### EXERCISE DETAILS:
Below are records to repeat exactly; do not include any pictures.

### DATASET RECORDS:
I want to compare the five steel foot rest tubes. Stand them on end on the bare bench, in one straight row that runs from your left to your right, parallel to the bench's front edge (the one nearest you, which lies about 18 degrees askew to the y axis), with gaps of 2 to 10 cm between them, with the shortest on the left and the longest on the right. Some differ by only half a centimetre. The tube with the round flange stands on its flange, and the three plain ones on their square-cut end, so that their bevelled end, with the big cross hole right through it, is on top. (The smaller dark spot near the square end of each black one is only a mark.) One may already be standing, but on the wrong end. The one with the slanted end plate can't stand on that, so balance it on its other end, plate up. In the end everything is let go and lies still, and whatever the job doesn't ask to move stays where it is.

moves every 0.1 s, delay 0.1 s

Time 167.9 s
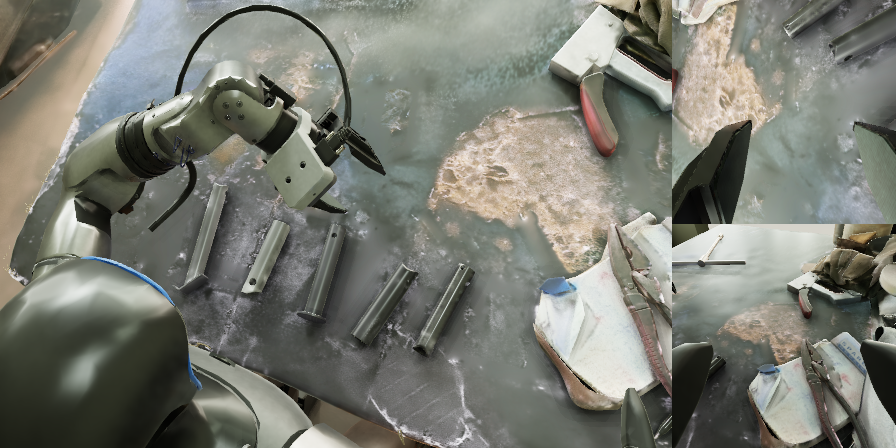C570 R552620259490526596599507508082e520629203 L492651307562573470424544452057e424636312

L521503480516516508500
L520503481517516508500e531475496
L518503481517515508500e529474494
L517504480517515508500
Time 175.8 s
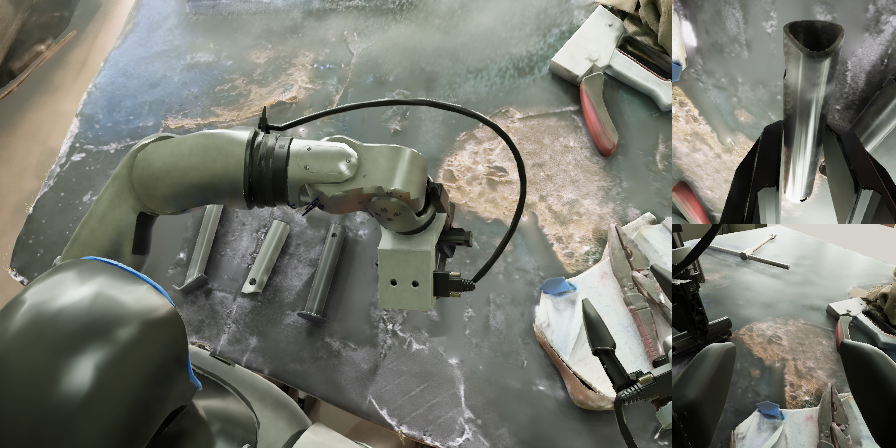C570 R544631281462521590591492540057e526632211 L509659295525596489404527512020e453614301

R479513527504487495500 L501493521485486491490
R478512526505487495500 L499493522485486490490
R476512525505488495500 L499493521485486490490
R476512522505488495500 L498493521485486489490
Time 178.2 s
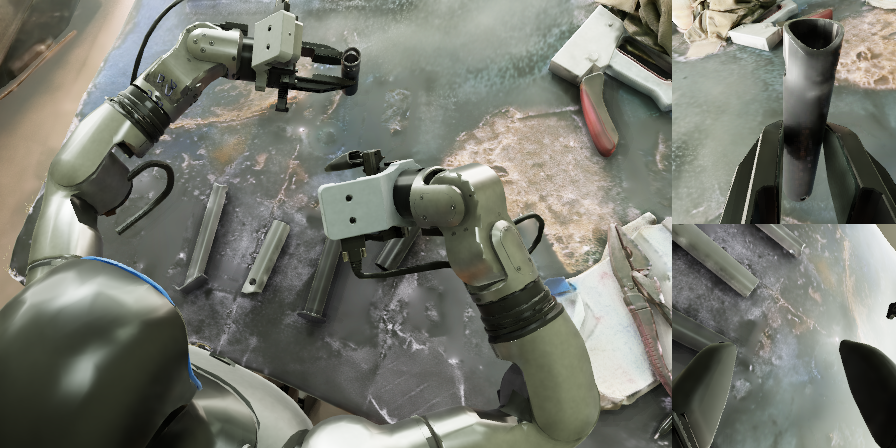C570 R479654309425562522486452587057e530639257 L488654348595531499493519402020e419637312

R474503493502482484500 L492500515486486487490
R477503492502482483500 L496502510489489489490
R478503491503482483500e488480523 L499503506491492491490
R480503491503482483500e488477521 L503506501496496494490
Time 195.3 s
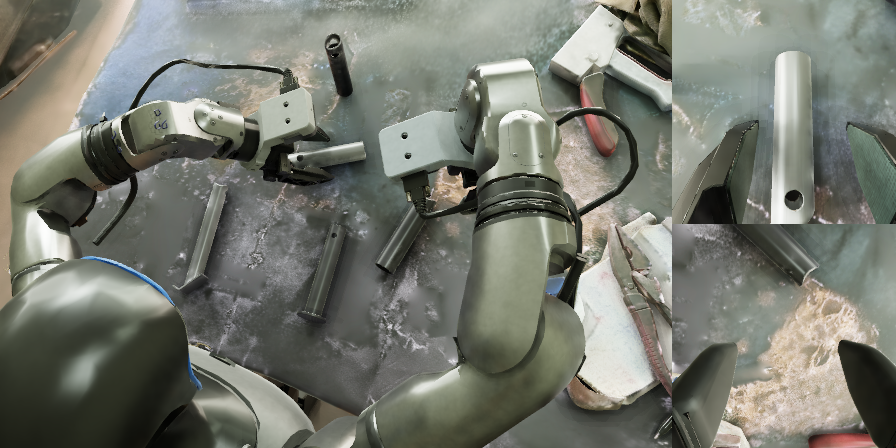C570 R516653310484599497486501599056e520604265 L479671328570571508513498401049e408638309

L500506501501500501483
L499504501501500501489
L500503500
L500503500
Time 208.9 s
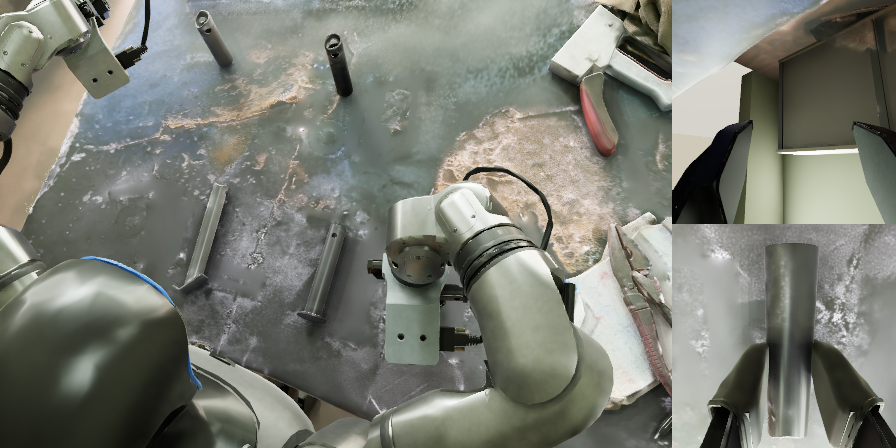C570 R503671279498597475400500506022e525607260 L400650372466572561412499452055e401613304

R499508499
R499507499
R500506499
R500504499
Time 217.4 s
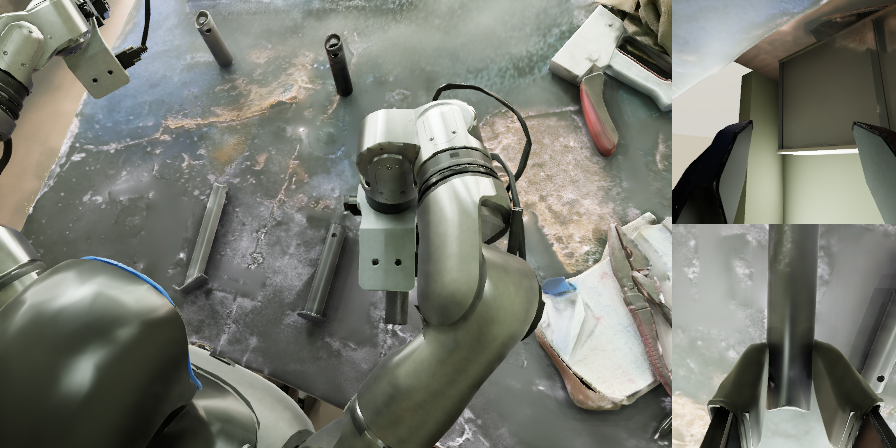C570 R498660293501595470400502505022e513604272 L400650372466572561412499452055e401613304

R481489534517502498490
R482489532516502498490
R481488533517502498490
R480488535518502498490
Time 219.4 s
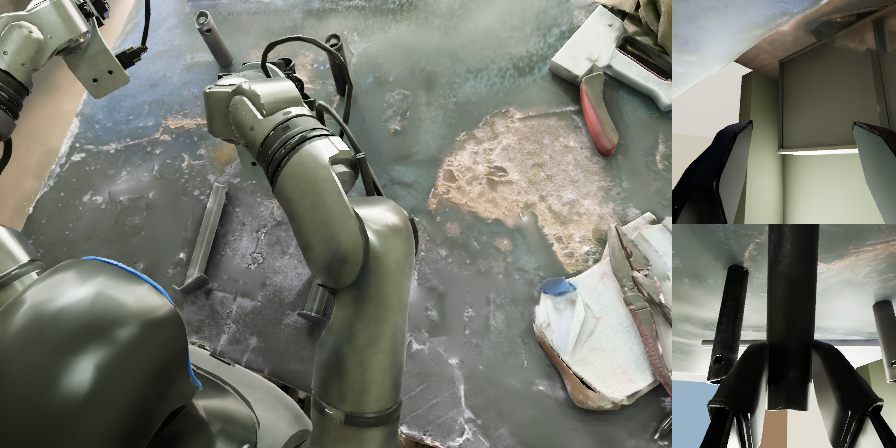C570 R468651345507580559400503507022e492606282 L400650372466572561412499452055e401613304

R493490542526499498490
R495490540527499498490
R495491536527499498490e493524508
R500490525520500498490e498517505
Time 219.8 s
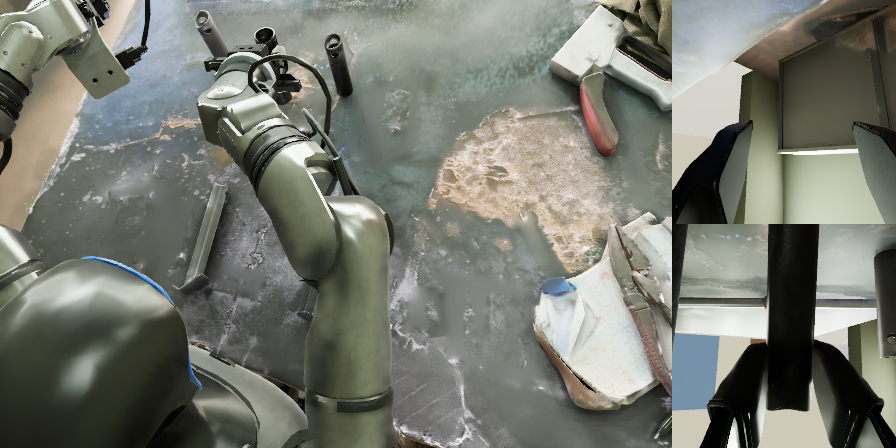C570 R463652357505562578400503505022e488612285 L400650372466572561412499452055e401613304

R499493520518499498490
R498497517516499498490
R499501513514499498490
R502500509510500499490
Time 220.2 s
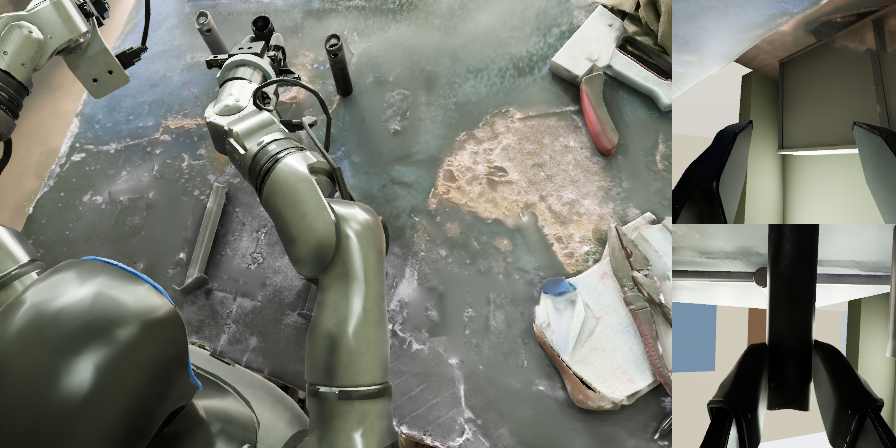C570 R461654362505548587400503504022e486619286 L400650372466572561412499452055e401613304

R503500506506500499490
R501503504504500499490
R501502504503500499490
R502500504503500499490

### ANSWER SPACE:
I want to compare the five steel foot rest tubes. Stand them on end on the bare bench, in one straight row that runs from your left to your right, parallel to the bench's front edge (the one nearest you, which lies about 18 degrees askew to the y axis), with gaps of 2 to 10 cm between them, with the shortest on the left and the longest on the right. Some differ by only half a centimetre. The tube with the round flange stands on its flange, and the three plain ones on their square-cut end, so that their bevelled end, with the big cross hole right through it, is on top. (The smaller dark spot near the square end of each black one is only a mark.) One may already be standing, but on the wrong end. The one with the slanted end plate can't stand on that, so balance it on its other end, plate up. In the end everything is let go and lies still, and whatever the job doesn't ask to move stays where it is.

moves every 0.1 s, delay 0.1 s

Time 167.9 s
C570 R552620259490526596599507508082e520629203 L492651307562573470424544452057e424636312

L521503480516516508500
L520503481517516508500e531475496
L518503481517515508500e529474494
L517504480517515508500
Time 175.8 s
C570 R544631281462521590591492540057e526632211 L509659295525596489404527512020e453614301

R479513527504487495500 L501493521485486491490
R478512526505487495500 L499493522485486490490
R476512525505488495500 L499493521485486490490
R476512522505488495500 L498493521485486489490
Time 178.2 s
C570 R479654309425562522486452587057e530639257 L488654348595531499493519402020e419637312

R474503493502482484500 L492500515486486487490
R477503492502482483500 L496502510489489489490
R478503491503482483500e488480523 L499503506491492491490
R480503491503482483500e488477521 L503506501496496494490
Time 195.3 s
C570 R516653310484599497486501599056e520604265 L479671328570571508513498401049e408638309

L500506501501500501483
L499504501501500501489
L500503500
L500503500
Time 208.9 s
C570 R503671279498597475400500506022e525607260 L400650372466572561412499452055e401613304

R499508499
R499507499
R500506499
R500504499
Time 217.4 s
C570 R498660293501595470400502505022e513604272 L400650372466572561412499452055e401613304

R481489534517502498490
R482489532516502498490
R481488533517502498490
R480488535518502498490
Time 219.4 s
C570 R468651345507580559400503507022e492606282 L400650372466572561412499452055e401613304

R493490542526499498490
R495490540527499498490
R495491536527499498490e493524508
R500490525520500498490e498517505
Time 219.8 s
C570 R463652357505562578400503505022e488612285 L400650372466572561412499452055e401613304

R499493520518499498490
R498497517516499498490
R499501513514499498490
R502500509510500499490
Time 220.2 s
C570 R461654362505548587400503504022e486619286 L400650372466572561412499452055e401613304

R503500506506500499490
R501503504504500499490
R501502504503500499490
R502500504503500499490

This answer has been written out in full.